Dos terrorismos.
La casualidad, concepto desprestigiado en la era de la conspiranoia, ha cosido dos terrorismos distintos al boletín informativo: el etarra, que es noticia porque reivindica que se desarma, y el yihadista, que es noticia porque reivindica que le basta armarse con un coche y un cuchillo. Pero las diferencias entre ambas factorías de terror no se limitan a su vigencia -una muere, otra renace- o a su metodología. El asesino de txapela no es menos fanático que el de turbante, y ambos se figuran soldados al servicio de una comunidad imaginaria; pero entre uno y otro se abre una brecha filosófica de siglos que marca el paso civilizatorio de la teocracia a la laicidad, de la tribu a individuo, del más allá al más acá.

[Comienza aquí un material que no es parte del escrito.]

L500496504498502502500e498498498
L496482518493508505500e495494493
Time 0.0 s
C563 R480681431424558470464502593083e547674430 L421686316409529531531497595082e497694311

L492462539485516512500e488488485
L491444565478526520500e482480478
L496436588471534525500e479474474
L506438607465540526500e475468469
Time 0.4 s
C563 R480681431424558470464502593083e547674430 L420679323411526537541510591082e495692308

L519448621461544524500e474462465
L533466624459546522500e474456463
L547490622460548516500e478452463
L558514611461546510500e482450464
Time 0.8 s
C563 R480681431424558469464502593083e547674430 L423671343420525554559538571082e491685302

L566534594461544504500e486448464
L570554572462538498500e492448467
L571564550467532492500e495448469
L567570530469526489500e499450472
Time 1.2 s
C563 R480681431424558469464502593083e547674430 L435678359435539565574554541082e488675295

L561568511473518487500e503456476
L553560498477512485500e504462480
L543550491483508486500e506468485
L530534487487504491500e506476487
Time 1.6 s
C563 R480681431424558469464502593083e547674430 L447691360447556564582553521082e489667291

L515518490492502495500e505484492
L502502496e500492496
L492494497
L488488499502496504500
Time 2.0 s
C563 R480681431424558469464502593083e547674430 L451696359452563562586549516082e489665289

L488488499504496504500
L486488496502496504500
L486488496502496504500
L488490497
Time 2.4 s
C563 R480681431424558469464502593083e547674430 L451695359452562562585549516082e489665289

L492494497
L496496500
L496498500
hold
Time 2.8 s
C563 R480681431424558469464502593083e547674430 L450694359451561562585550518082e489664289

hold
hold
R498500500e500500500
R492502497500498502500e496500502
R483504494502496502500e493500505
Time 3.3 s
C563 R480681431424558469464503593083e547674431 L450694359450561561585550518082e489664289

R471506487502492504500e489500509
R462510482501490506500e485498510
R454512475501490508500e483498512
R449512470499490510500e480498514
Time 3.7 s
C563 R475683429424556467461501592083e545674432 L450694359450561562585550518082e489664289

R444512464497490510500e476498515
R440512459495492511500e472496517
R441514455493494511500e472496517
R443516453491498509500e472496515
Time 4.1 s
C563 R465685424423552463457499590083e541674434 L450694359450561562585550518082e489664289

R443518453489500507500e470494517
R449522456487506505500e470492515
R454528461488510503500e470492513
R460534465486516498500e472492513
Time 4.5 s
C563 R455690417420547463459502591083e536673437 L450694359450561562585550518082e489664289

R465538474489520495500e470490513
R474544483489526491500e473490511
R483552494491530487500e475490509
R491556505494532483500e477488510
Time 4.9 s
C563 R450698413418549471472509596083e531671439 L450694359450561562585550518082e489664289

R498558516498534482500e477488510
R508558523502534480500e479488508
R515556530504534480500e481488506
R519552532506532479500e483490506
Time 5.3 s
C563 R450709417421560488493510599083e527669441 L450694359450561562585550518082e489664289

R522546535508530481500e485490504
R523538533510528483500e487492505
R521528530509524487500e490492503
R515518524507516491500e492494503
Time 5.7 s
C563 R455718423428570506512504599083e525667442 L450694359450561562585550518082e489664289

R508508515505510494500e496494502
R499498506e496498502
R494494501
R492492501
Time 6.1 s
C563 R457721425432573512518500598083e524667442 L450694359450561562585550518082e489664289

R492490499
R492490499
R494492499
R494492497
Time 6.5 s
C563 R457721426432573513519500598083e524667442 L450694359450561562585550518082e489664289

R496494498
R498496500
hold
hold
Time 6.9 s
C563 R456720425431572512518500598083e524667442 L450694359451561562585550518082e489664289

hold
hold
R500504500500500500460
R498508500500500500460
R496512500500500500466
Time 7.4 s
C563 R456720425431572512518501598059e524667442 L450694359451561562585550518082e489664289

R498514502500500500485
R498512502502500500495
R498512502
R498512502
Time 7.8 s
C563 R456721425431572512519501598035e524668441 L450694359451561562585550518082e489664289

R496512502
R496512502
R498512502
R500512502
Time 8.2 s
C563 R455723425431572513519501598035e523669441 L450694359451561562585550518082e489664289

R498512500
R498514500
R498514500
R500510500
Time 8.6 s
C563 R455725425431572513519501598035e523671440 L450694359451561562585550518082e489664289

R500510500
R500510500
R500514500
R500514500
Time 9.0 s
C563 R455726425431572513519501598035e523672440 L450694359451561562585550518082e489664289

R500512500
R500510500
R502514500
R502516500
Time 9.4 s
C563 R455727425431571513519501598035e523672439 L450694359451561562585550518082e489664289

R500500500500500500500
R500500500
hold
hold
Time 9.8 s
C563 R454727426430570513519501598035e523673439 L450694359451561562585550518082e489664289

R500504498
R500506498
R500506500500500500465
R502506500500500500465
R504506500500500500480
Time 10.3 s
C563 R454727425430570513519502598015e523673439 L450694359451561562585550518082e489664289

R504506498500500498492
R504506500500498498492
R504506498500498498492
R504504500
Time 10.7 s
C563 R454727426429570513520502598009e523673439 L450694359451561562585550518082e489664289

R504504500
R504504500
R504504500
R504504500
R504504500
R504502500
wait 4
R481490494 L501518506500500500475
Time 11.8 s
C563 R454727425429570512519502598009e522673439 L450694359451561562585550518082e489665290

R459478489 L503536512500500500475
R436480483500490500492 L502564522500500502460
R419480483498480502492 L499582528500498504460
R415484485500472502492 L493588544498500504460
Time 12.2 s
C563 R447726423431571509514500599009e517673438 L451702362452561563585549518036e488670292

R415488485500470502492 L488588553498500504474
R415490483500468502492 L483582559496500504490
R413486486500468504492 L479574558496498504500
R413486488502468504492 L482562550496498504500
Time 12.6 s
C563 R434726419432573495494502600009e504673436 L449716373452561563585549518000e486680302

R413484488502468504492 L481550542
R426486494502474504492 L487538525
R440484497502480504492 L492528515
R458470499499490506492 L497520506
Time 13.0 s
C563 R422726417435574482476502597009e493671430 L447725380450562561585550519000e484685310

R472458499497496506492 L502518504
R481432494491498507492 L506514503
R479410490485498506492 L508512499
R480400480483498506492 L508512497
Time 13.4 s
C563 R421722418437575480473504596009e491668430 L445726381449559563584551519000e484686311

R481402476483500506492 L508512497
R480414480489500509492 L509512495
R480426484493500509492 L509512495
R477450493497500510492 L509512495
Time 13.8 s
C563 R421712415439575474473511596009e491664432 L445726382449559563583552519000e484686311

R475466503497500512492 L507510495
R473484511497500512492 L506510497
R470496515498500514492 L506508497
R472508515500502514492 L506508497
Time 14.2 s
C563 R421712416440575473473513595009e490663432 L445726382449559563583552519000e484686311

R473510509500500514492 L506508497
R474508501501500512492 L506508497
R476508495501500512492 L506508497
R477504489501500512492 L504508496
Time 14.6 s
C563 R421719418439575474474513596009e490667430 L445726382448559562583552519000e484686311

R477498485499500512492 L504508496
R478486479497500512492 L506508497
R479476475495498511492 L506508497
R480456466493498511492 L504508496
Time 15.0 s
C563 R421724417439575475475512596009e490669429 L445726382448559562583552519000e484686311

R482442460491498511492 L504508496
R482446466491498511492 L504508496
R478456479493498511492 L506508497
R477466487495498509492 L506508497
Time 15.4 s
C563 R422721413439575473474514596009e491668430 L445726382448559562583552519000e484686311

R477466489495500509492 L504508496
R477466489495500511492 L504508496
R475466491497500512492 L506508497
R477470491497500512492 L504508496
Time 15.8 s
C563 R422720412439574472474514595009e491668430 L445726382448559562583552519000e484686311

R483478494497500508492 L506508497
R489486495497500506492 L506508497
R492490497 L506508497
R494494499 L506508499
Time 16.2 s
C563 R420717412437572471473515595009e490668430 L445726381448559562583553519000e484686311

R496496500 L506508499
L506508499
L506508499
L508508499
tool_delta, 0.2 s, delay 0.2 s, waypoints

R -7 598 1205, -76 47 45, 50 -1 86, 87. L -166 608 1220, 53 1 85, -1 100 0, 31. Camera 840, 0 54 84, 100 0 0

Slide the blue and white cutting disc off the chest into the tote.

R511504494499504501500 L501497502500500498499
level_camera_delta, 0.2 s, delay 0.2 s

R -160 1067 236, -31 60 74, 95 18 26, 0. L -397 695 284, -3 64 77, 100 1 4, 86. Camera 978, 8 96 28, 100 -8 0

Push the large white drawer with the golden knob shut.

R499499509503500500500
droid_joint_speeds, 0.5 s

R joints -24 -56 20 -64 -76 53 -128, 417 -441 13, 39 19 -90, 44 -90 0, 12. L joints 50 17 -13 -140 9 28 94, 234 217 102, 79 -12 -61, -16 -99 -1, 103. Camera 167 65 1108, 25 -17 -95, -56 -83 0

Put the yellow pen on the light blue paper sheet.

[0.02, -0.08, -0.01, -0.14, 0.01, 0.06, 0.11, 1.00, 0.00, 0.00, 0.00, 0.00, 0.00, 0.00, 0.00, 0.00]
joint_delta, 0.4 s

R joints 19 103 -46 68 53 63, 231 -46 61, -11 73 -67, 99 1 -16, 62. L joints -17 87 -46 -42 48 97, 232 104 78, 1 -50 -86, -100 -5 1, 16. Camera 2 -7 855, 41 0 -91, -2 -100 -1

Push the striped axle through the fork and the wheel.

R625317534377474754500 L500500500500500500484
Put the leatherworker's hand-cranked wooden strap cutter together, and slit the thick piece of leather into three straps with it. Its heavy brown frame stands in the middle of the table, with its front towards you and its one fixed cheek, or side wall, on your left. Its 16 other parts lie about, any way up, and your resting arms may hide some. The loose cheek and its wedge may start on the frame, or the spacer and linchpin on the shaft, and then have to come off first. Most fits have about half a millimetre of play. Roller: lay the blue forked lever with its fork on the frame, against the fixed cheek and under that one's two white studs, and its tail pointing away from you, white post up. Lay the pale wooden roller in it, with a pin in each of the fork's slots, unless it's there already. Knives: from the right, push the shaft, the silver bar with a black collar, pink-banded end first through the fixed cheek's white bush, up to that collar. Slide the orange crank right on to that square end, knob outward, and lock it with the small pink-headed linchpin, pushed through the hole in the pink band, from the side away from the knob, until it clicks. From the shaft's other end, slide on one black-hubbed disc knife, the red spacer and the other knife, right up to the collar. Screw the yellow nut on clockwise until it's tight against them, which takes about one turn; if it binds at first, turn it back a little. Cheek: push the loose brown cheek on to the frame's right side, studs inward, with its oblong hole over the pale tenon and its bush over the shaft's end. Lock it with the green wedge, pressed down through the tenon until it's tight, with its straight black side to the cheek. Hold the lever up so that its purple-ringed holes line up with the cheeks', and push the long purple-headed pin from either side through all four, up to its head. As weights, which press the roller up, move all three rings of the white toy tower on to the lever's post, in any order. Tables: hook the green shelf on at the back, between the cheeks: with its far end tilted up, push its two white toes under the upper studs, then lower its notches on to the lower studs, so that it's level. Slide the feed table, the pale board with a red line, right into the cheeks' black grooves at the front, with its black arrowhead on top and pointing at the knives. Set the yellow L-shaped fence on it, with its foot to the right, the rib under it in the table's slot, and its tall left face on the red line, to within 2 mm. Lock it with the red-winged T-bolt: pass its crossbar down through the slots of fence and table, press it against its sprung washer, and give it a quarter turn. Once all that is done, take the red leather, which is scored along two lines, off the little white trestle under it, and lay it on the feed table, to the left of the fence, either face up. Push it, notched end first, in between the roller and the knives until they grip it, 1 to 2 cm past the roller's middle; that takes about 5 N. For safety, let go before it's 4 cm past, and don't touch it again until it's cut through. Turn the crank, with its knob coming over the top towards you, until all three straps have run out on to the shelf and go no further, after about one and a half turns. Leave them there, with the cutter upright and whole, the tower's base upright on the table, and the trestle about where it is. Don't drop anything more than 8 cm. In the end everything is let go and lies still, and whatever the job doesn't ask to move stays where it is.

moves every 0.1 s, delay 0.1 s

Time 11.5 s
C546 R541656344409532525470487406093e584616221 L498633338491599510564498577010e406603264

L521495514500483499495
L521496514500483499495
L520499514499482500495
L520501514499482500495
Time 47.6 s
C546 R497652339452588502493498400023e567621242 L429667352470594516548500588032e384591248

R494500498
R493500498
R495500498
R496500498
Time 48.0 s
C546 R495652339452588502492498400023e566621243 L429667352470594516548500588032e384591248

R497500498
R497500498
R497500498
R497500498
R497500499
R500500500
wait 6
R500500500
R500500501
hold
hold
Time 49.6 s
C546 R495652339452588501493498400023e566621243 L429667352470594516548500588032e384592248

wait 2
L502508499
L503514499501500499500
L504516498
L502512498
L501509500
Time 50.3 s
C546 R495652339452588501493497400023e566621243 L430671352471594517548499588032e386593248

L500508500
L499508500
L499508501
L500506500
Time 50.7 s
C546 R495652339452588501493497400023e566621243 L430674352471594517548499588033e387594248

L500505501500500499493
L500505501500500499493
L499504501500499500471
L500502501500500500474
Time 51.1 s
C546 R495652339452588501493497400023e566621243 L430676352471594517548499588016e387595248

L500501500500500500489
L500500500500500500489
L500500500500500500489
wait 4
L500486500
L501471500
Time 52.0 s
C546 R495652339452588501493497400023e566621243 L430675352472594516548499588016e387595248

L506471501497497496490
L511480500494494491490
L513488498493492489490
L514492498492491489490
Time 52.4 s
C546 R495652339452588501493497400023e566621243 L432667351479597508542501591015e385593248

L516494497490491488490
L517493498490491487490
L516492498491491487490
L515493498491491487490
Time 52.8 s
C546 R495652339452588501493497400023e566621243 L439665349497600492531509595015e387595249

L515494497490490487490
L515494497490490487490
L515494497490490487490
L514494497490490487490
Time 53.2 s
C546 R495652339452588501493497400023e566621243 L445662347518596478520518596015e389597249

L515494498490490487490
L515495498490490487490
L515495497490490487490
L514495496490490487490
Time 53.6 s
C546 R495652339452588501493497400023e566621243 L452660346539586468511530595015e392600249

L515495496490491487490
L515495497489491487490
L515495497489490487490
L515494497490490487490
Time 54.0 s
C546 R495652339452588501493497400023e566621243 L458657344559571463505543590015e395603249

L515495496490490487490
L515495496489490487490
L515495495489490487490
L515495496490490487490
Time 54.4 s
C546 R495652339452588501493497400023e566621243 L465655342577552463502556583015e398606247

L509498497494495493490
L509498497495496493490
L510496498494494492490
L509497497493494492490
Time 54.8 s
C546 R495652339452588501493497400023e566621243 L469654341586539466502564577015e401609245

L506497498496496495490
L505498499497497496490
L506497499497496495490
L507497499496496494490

Todo fanatismo postula una teoría unívoca de la salvación: una soteriología. Así como el yihadista aspira al califato universal, el etarra mataba para instaurar su propio paraíso: una Euskal Herria étnicamente pura e ideológicamente comunista. Pero el etarra -y en general el terrorista occidental de inspiración nacionalista o anarquista- planeaba sus atentados para salir de ellos con vida, al grito de gudari huido sirve para otra guerra. Sus asesinatos siempre incluían plan de fuga. Y si era detenido, se meaba encima en cuanto notaba la mano de un guardia civil esposándole. Ese pis es el fluido de una desesperación laica, porque el etarra anhela vivir en su edén terrenal de caseríos blancos y verdes colinas, no en un dudoso jardín de huríes abstractas.